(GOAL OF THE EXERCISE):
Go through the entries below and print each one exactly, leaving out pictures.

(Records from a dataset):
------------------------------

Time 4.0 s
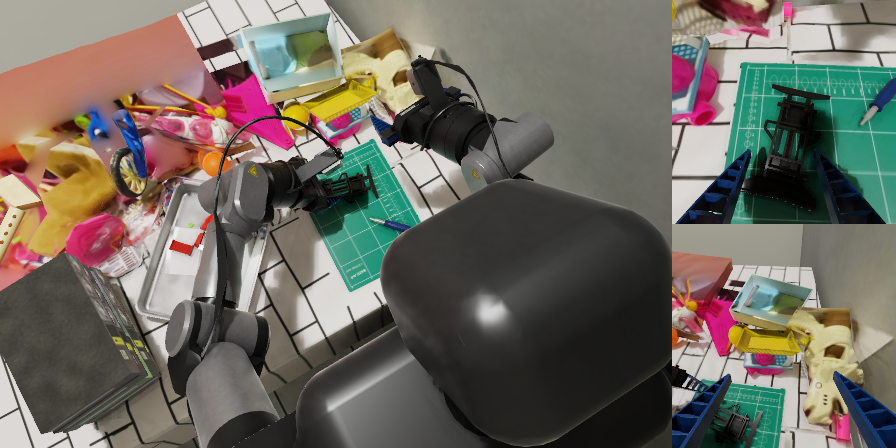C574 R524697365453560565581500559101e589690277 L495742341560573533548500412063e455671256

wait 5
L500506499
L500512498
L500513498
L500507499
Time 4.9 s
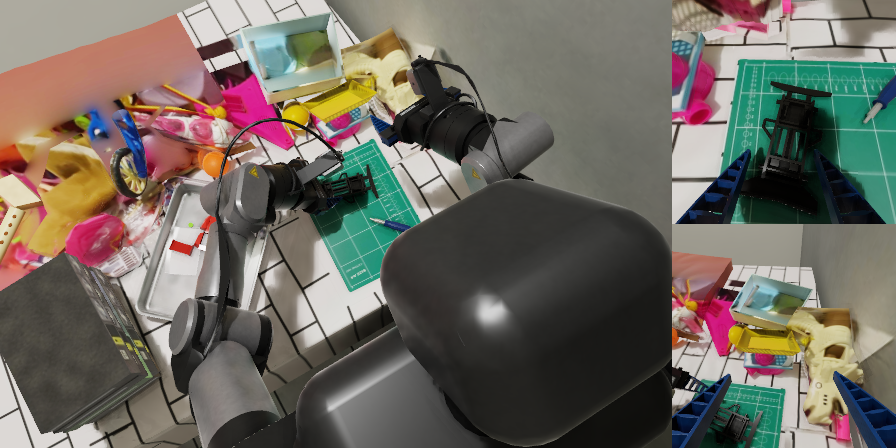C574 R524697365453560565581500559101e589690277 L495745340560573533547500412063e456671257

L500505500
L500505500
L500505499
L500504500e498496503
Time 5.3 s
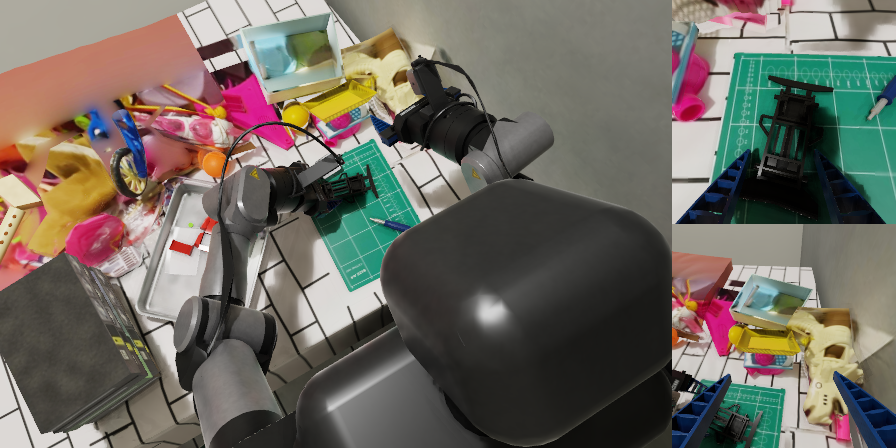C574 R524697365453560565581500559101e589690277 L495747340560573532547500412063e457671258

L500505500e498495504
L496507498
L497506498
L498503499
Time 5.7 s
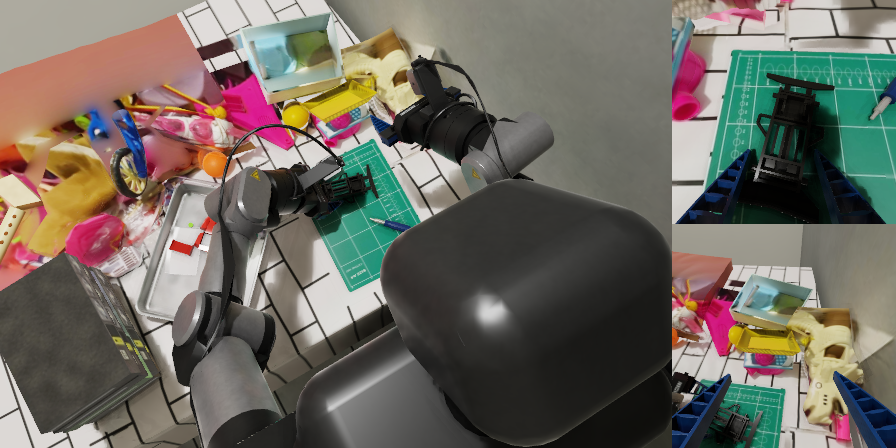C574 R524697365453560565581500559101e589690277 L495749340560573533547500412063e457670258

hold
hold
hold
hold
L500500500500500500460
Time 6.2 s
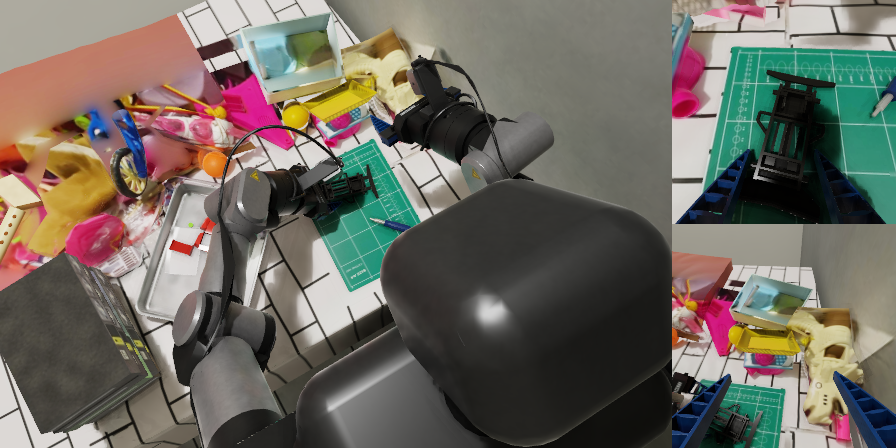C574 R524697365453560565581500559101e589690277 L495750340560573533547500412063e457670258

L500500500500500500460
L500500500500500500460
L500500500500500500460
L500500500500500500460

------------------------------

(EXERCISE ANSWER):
Time 4.0 s
C574 R524697365453560565581500559101e589690277 L495742341560573533548500412063e455671256

wait 5
L500506499
L500512498
L500513498
L500507499
Time 4.9 s
C574 R524697365453560565581500559101e589690277 L495745340560573533547500412063e456671257

L500505500
L500505500
L500505499
L500504500e498496503
Time 5.3 s
C574 R524697365453560565581500559101e589690277 L495747340560573532547500412063e457671258

L500505500e498495504
L496507498
L497506498
L498503499
Time 5.7 s
C574 R524697365453560565581500559101e589690277 L495749340560573533547500412063e457670258

hold
hold
hold
hold
L500500500500500500460
Time 6.2 s
C574 R524697365453560565581500559101e589690277 L495750340560573533547500412063e457670258

L500500500500500500460
L500500500500500500460
L500500500500500500460
L500500500500500500460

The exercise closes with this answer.